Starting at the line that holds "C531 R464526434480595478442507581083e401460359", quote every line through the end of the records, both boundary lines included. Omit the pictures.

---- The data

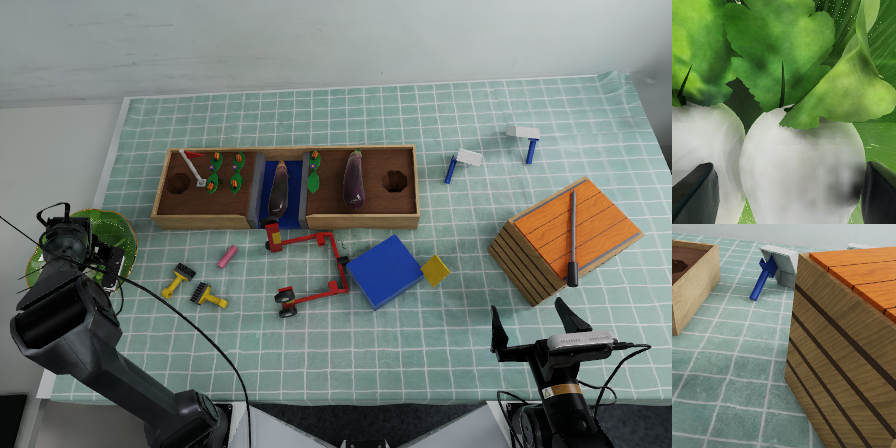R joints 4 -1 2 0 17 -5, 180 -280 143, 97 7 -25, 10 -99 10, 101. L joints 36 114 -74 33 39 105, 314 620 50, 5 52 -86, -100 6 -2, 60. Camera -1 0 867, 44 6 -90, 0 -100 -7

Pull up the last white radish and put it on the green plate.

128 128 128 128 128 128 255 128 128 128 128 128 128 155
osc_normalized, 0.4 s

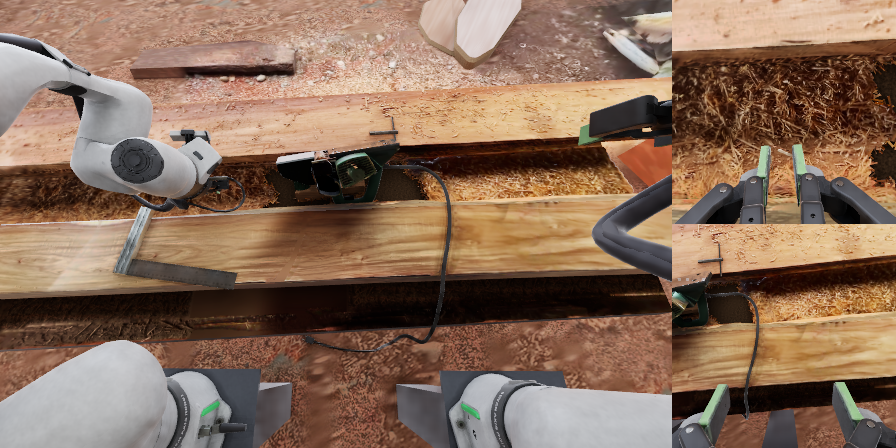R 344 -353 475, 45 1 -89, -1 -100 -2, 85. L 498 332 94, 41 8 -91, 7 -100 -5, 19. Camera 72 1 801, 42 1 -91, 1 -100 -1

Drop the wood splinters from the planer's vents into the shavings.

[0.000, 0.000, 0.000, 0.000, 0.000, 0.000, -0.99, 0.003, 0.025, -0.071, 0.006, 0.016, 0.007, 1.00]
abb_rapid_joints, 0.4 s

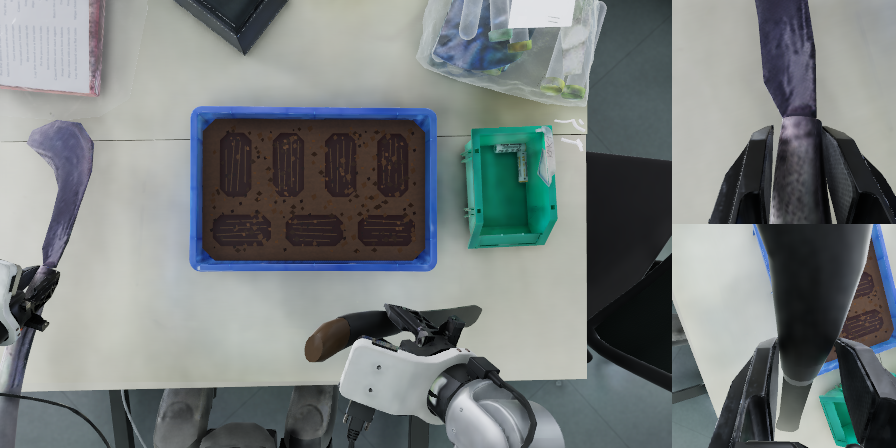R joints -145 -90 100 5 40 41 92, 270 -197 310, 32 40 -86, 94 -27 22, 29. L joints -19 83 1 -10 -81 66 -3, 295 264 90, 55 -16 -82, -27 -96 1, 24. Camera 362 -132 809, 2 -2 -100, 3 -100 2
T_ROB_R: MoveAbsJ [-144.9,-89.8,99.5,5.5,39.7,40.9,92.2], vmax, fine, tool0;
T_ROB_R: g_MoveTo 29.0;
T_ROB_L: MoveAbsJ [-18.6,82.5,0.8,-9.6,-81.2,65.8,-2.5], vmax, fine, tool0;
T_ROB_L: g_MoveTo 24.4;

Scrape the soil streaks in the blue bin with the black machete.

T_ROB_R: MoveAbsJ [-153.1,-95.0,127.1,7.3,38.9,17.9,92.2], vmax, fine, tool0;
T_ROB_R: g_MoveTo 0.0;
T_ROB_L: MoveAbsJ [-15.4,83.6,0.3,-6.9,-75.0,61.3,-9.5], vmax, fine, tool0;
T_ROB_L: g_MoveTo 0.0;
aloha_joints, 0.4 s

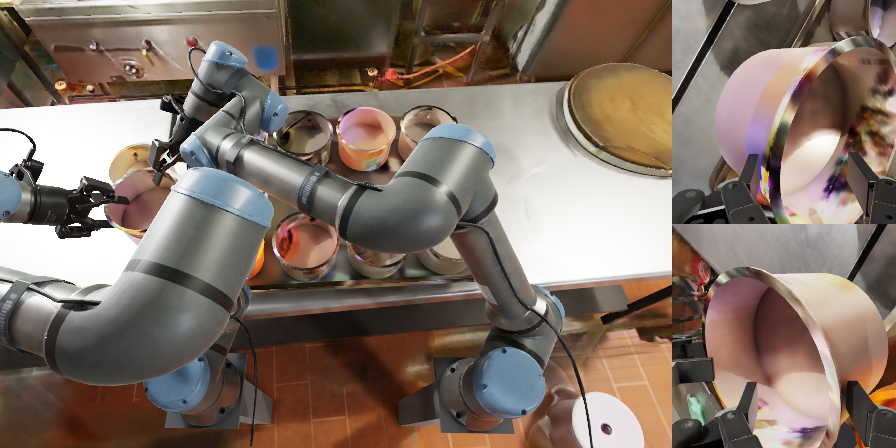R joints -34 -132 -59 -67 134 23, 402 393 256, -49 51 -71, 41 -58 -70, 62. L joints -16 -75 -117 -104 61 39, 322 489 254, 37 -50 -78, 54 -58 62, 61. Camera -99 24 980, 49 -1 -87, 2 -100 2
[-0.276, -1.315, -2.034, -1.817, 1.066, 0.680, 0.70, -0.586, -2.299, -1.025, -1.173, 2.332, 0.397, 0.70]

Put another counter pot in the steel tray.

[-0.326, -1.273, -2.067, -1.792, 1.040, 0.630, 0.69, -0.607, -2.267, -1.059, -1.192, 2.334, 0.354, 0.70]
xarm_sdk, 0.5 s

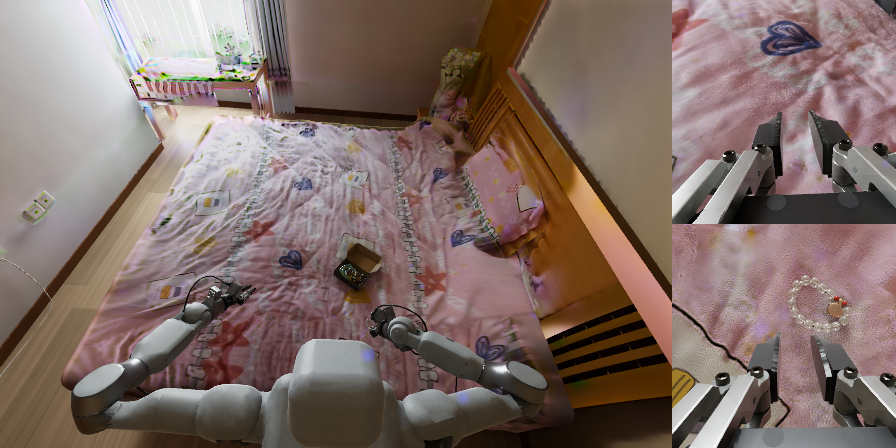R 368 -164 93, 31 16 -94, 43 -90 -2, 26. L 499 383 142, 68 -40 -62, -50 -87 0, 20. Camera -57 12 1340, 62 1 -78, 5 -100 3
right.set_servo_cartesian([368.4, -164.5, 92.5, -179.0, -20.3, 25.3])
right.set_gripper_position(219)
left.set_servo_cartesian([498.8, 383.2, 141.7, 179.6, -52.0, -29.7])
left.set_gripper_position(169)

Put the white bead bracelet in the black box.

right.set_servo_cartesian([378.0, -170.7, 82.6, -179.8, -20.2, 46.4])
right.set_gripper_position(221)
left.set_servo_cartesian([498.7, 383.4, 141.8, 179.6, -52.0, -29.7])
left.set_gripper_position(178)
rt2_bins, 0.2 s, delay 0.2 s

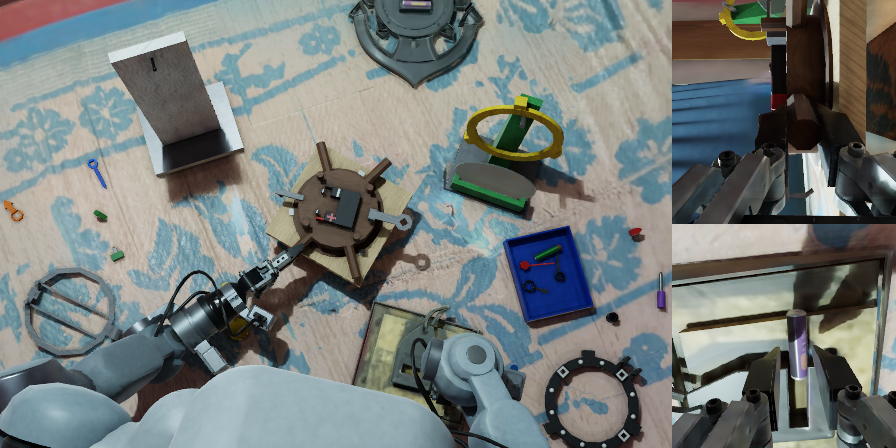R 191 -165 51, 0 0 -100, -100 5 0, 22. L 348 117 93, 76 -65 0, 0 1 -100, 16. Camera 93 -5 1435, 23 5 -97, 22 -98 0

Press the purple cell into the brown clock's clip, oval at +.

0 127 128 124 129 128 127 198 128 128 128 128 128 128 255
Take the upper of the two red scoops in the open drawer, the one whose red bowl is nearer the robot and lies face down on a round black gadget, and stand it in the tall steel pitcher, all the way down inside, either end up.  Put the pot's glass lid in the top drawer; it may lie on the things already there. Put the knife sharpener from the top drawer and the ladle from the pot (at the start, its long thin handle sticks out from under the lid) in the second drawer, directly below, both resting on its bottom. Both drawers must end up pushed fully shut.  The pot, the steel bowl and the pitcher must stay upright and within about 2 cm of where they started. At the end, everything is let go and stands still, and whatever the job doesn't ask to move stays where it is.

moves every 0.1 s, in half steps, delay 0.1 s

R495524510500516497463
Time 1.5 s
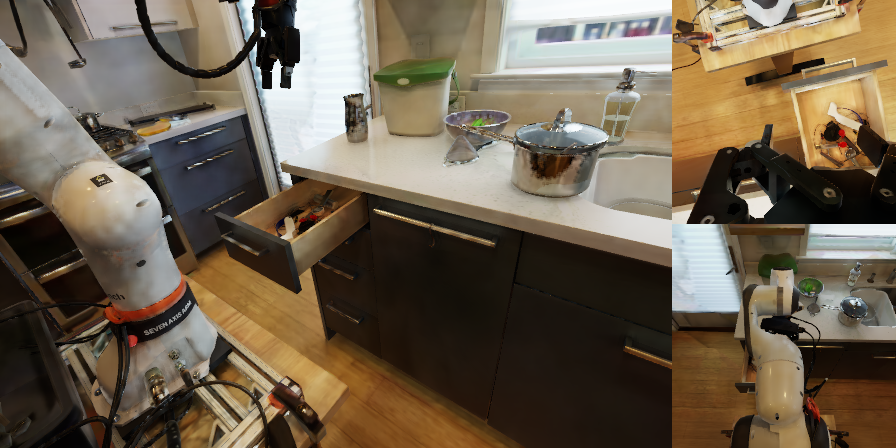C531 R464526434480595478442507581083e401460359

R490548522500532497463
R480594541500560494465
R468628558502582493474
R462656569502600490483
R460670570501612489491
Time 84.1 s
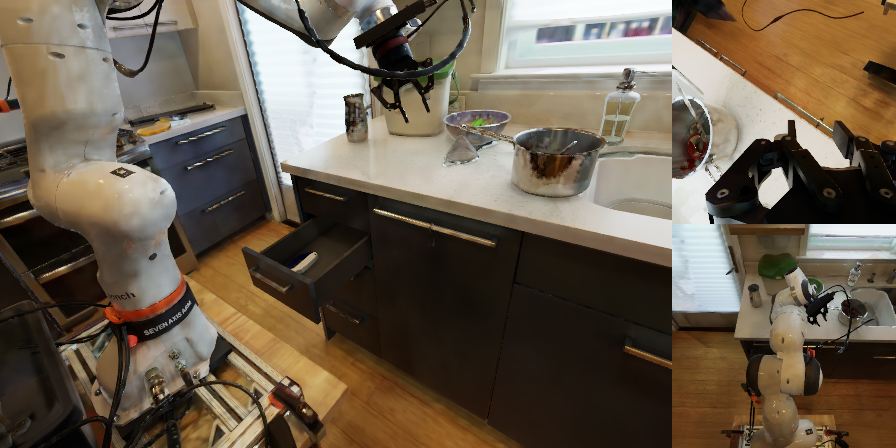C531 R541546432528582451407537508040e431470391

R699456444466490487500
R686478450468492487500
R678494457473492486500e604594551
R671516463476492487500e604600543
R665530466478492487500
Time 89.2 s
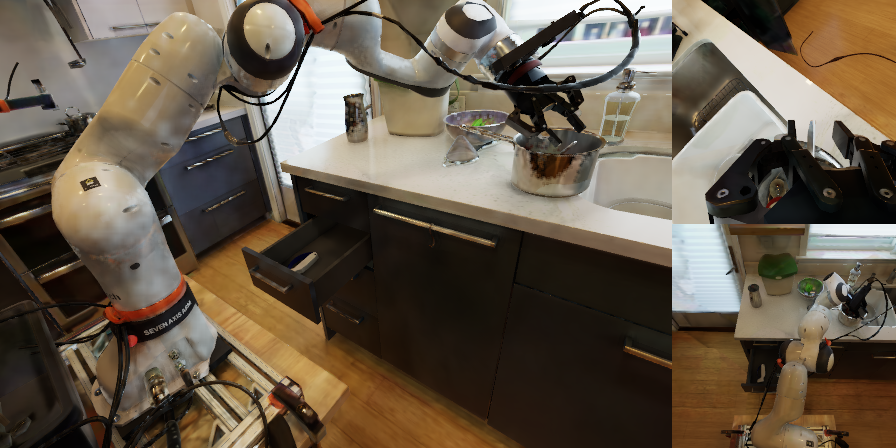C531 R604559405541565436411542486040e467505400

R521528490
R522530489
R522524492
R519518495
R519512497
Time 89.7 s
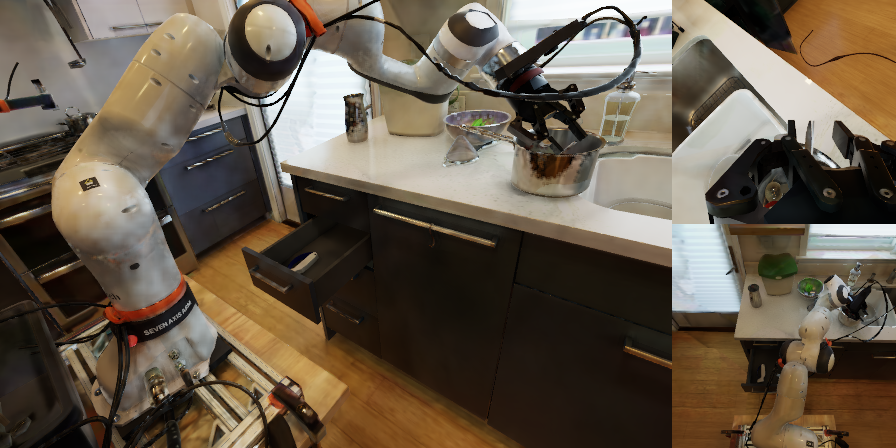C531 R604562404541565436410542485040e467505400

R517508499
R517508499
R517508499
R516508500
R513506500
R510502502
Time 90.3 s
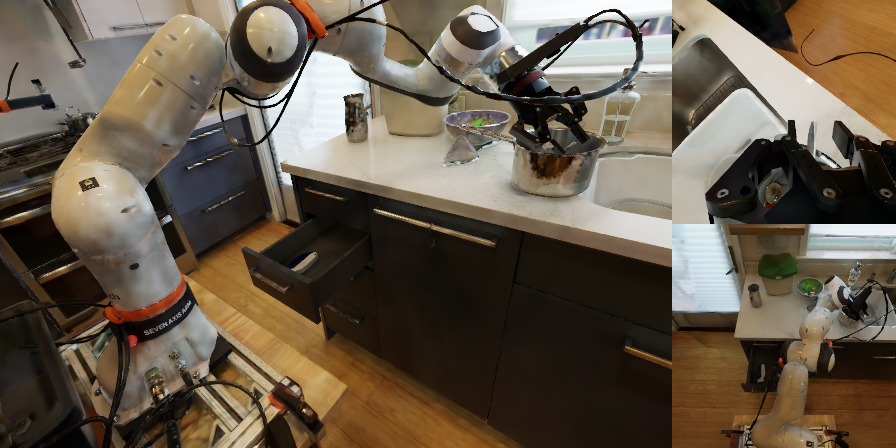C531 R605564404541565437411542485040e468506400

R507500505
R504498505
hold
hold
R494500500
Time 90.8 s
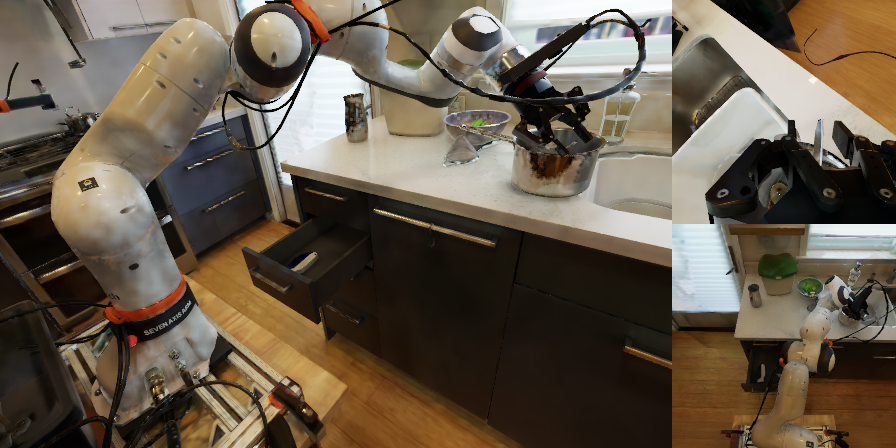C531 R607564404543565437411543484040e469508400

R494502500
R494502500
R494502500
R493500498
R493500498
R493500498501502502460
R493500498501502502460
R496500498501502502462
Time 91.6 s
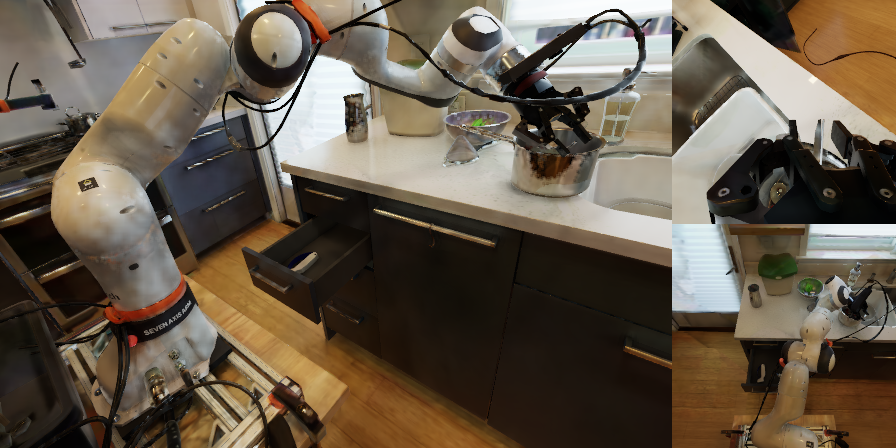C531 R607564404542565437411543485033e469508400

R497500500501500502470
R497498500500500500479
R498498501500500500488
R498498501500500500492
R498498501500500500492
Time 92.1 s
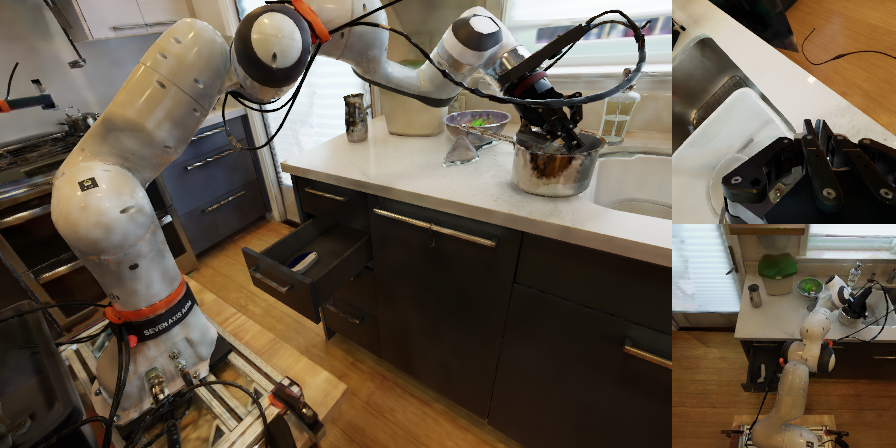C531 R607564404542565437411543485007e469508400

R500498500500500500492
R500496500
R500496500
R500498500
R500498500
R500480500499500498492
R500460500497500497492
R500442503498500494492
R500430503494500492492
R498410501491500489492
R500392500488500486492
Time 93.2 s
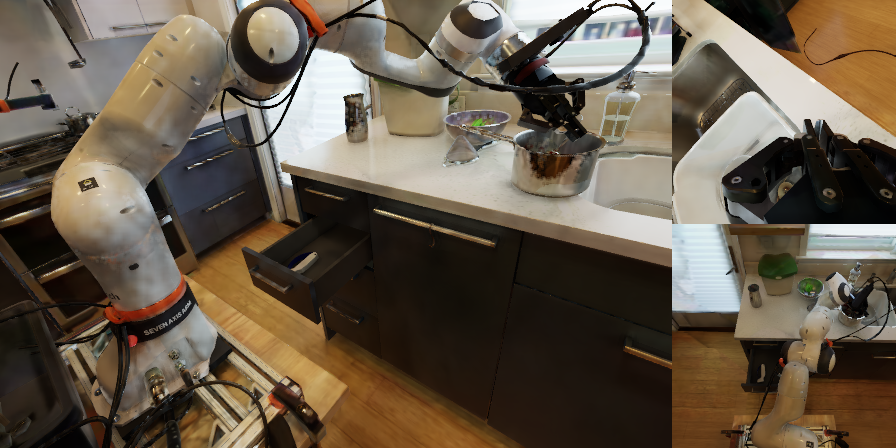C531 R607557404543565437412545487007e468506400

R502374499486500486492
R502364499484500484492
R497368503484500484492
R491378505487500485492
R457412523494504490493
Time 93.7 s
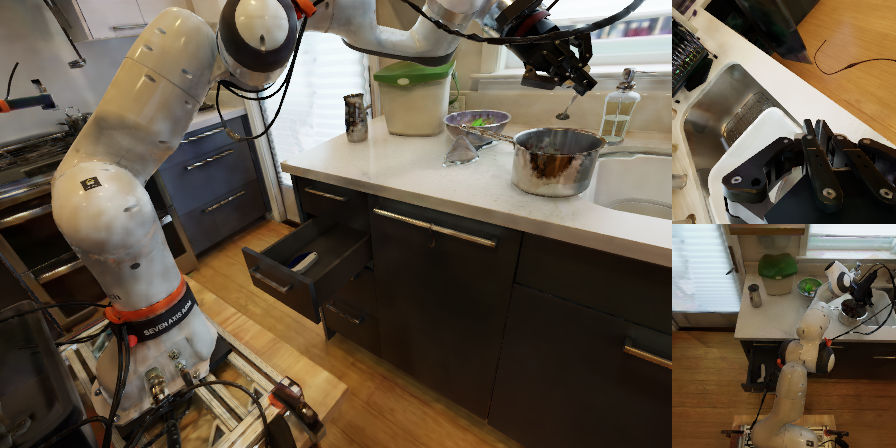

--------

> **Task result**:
C531 R464526434480595478442507581083e401460359

R490548522500532497463
R480594541500560494465
R468628558502582493474
R462656569502600490483
R460670570501612489491
Time 84.1 s
C531 R541546432528582451407537508040e431470391

R699456444466490487500
R686478450468492487500
R678494457473492486500e604594551
R671516463476492487500e604600543
R665530466478492487500
Time 89.2 s
C531 R604559405541565436411542486040e467505400

R521528490
R522530489
R522524492
R519518495
R519512497
Time 89.7 s
C531 R604562404541565436410542485040e467505400

R517508499
R517508499
R517508499
R516508500
R513506500
R510502502
Time 90.3 s
C531 R605564404541565437411542485040e468506400

R507500505
R504498505
hold
hold
R494500500
Time 90.8 s
C531 R607564404543565437411543484040e469508400

R494502500
R494502500
R494502500
R493500498
R493500498
R493500498501502502460
R493500498501502502460
R496500498501502502462
Time 91.6 s
C531 R607564404542565437411543485033e469508400

R497500500501500502470
R497498500500500500479
R498498501500500500488
R498498501500500500492
R498498501500500500492
Time 92.1 s
C531 R607564404542565437411543485007e469508400

R500498500500500500492
R500496500
R500496500
R500498500
R500498500
R500480500499500498492
R500460500497500497492
R500442503498500494492
R500430503494500492492
R498410501491500489492
R500392500488500486492
Time 93.2 s
C531 R607557404543565437412545487007e468506400

R502374499486500486492
R502364499484500484492
R497368503484500484492
R491378505487500485492
R457412523494504490493
Time 93.7 s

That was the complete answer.